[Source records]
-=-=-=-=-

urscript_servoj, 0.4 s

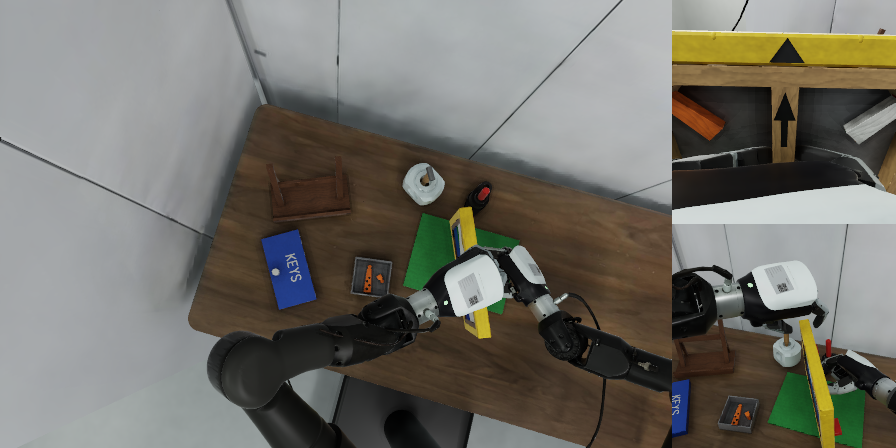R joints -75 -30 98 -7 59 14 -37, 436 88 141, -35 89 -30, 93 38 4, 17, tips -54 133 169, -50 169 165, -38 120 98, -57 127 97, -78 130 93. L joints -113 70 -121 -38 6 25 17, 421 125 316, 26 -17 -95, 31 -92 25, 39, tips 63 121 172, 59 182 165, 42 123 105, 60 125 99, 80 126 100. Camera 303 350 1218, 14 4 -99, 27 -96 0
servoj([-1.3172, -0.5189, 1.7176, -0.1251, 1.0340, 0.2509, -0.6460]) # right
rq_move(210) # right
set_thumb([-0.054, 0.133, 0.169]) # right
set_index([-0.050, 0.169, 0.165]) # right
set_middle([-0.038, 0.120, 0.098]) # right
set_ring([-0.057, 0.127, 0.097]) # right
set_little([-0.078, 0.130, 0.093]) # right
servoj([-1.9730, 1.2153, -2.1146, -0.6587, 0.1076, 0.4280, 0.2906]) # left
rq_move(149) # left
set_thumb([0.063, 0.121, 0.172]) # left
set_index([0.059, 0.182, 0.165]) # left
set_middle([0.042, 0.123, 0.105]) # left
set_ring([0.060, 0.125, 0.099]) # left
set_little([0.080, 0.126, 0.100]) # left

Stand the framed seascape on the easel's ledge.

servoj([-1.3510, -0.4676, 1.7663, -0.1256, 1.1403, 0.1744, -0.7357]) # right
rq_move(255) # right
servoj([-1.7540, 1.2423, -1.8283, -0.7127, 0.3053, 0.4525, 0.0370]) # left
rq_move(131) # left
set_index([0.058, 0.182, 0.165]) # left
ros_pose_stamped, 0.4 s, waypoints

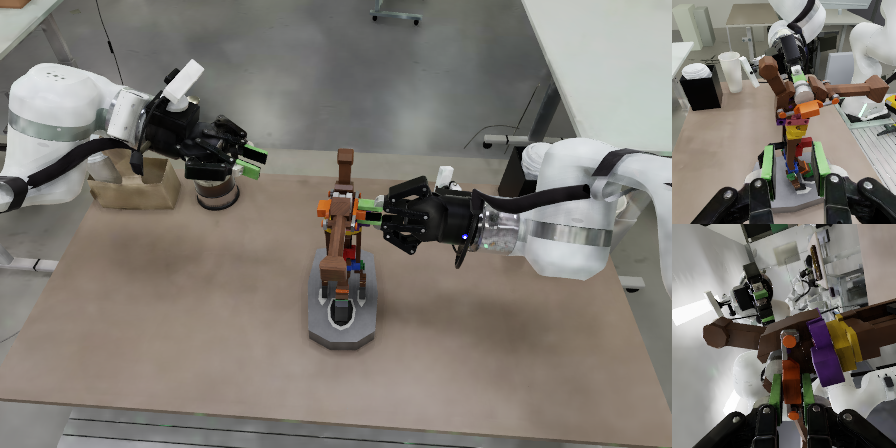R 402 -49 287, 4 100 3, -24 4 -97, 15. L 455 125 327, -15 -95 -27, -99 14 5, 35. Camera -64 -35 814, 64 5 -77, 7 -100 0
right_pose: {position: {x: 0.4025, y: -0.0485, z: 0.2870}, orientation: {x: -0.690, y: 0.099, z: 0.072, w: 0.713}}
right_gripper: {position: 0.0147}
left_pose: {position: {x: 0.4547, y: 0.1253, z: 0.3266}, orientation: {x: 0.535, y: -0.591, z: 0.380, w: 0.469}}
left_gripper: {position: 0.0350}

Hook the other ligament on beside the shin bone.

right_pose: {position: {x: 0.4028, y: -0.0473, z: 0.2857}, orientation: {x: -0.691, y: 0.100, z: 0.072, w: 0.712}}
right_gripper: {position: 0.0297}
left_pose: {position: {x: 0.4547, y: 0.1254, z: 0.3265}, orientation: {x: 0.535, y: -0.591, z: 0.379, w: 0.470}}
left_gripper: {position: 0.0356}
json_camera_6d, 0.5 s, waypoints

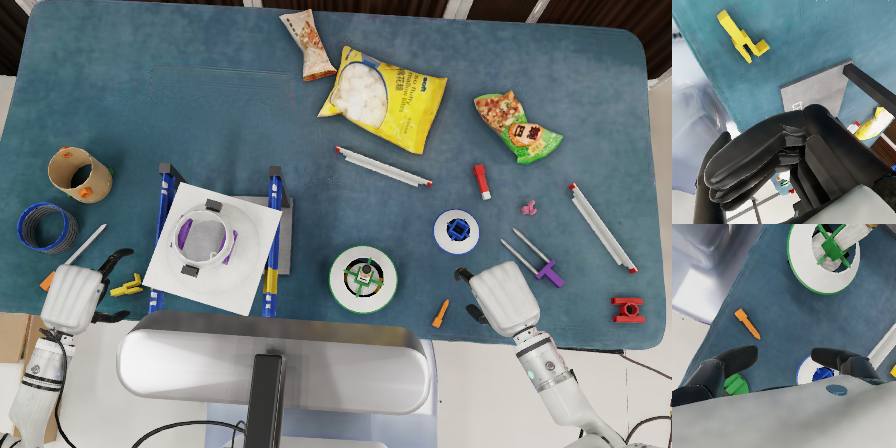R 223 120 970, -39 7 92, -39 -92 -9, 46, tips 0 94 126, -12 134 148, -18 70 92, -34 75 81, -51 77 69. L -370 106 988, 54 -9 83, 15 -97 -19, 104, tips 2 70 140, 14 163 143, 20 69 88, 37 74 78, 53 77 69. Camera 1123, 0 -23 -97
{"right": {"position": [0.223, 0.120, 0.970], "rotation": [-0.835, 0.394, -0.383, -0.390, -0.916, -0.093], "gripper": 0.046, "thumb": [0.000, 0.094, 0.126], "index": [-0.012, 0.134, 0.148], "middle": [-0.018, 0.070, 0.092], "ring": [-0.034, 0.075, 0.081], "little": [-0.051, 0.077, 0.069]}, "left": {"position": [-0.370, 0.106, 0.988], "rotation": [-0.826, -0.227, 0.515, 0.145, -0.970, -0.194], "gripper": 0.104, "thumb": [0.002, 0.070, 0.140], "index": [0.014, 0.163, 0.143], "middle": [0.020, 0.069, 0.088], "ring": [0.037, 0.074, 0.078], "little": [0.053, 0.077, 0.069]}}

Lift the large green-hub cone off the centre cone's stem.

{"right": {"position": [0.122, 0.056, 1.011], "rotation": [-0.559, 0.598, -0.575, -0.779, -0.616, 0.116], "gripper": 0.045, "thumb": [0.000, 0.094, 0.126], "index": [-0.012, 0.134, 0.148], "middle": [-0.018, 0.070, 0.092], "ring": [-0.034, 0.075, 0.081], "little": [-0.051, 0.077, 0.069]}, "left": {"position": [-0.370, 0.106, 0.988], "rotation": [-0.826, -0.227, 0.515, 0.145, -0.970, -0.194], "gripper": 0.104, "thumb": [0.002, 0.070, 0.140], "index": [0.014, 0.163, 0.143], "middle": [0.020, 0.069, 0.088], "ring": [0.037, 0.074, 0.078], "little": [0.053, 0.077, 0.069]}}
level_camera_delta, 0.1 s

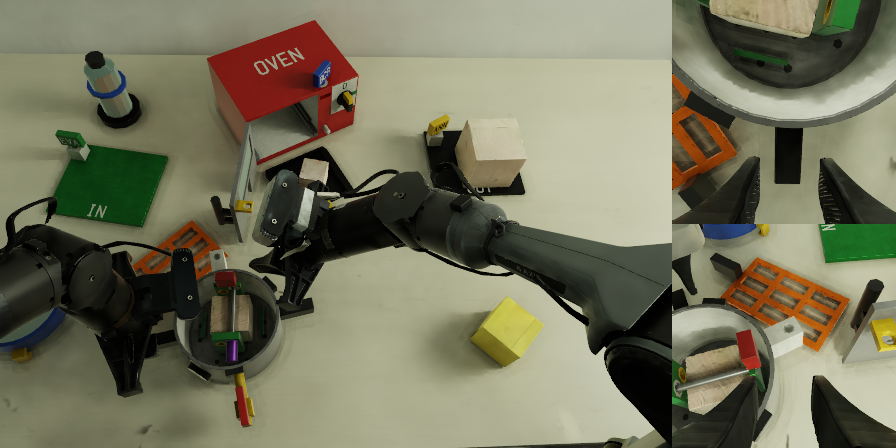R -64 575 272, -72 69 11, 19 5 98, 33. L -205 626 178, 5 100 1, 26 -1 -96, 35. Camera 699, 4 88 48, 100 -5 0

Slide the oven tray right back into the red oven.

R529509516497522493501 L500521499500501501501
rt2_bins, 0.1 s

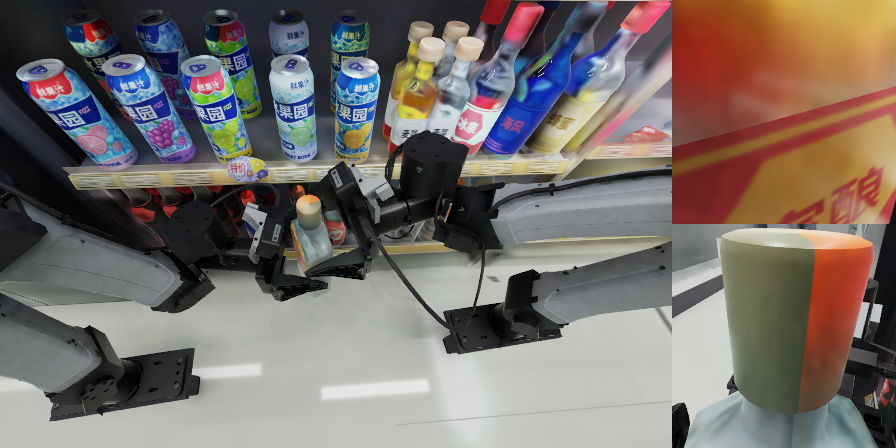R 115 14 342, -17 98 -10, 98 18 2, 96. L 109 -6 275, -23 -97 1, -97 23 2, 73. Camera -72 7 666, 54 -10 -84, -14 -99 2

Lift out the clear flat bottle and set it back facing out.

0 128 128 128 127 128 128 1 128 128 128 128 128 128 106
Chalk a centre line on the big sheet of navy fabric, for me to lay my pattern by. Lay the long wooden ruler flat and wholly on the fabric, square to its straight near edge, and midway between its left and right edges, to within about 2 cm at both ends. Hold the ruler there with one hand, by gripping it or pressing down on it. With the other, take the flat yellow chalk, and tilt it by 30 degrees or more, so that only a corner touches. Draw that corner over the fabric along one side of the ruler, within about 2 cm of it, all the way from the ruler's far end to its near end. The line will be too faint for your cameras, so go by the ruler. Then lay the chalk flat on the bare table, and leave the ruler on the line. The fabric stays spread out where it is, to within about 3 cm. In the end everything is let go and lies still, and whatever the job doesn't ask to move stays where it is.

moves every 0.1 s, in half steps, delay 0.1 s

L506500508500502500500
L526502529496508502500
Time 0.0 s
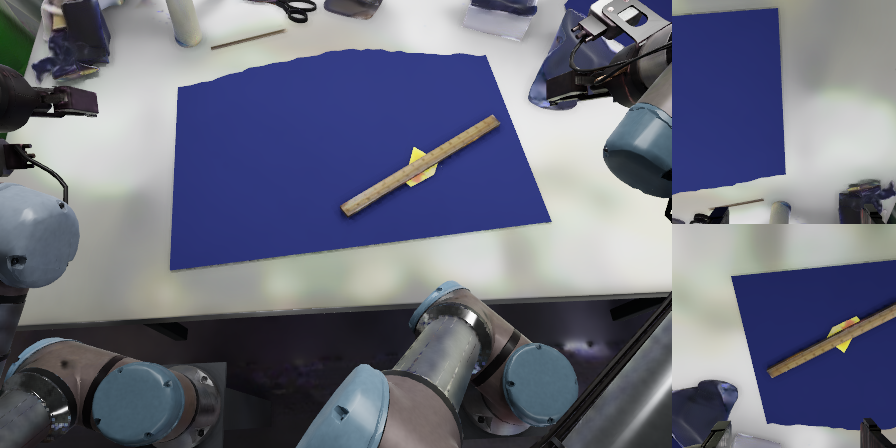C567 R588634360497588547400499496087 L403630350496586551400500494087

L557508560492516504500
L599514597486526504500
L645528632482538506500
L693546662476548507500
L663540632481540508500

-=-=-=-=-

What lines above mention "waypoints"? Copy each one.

ros_pose_stamped, 0.4 s, waypoints
json_camera_6d, 0.5 s, waypoints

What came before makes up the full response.